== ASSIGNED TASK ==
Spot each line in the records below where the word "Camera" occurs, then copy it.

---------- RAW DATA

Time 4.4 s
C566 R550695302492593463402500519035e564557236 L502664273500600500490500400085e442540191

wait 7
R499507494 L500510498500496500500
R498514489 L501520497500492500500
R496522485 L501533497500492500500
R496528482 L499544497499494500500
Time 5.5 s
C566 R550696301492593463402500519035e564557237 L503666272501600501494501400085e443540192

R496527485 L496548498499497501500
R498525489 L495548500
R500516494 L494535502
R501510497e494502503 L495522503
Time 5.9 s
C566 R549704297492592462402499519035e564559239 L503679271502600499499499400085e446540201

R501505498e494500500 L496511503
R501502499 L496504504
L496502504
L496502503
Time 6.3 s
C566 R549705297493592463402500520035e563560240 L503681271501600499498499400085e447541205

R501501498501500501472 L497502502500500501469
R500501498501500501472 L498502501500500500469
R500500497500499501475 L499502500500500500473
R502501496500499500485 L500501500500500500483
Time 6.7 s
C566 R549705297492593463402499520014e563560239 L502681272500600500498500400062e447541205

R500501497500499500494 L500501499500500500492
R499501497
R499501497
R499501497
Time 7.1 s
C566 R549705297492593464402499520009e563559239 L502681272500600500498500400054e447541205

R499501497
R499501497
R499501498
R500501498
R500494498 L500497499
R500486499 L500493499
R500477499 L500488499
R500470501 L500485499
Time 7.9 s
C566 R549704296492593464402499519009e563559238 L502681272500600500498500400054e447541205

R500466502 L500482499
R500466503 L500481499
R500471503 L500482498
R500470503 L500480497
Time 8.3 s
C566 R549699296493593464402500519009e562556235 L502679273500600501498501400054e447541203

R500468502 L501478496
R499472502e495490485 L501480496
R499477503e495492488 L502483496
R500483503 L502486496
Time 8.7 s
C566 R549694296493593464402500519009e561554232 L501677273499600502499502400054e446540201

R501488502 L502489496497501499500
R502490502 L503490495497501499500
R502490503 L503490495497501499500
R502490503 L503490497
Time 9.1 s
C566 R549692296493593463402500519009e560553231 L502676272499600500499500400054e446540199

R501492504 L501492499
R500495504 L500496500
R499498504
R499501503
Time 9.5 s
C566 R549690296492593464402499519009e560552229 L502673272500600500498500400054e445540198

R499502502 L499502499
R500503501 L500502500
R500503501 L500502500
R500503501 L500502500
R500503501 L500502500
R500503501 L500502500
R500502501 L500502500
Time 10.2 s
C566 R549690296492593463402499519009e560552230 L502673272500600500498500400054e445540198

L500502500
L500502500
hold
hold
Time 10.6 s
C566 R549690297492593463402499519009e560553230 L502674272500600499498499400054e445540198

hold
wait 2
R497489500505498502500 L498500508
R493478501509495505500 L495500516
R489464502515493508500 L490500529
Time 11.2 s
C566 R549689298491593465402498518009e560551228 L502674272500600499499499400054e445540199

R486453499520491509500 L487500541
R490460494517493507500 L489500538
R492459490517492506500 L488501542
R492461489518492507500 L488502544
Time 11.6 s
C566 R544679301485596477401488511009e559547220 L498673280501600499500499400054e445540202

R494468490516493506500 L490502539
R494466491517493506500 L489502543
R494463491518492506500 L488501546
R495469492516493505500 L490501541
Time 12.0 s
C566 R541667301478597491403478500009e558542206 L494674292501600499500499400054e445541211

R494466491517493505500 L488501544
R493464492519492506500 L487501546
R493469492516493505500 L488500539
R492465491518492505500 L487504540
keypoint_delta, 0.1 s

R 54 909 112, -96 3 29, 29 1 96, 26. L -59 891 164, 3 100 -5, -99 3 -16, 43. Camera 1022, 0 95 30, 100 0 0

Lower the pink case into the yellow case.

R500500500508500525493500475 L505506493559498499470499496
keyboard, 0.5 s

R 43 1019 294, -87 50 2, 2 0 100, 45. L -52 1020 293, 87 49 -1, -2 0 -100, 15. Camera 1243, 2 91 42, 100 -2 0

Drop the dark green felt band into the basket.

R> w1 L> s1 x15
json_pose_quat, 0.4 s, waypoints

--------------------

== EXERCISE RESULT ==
R 54 909 112, -96 3 29, 29 1 96, 26. L -59 891 164, 3 100 -5, -99 3 -16, 43. Camera 1022, 0 95 30, 100 0 0
R 43 1019 294, -87 50 2, 2 0 100, 45. L -52 1020 293, 87 49 -1, -2 0 -100, 15. Camera 1243, 2 91 42, 100 -2 0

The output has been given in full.